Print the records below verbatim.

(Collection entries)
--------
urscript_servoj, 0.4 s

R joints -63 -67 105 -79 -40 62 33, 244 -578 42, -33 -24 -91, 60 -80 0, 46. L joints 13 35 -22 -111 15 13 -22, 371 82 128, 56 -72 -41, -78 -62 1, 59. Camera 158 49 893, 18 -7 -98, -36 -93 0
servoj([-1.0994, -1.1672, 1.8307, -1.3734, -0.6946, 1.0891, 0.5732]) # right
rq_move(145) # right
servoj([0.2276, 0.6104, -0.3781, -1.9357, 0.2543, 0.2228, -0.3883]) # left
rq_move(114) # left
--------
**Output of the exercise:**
urscript_servoj, 0.4 s

R joints -63 -67 105 -79 -40 62 33, 244 -578 42, -33 -24 -91, 60 -80 0, 46. L joints 13 35 -22 -111 15 13 -22, 371 82 128, 56 -72 -41, -78 -62 1, 59. Camera 158 49 893, 18 -7 -98, -36 -93 0
servoj([-1.0994, -1.1672, 1.8307, -1.3734, -0.6946, 1.0891, 0.5732]) # right
rq_move(145) # right
servoj([0.2276, 0.6104, -0.3781, -1.9357, 0.2543, 0.2228, -0.3883]) # left
rq_move(114) # left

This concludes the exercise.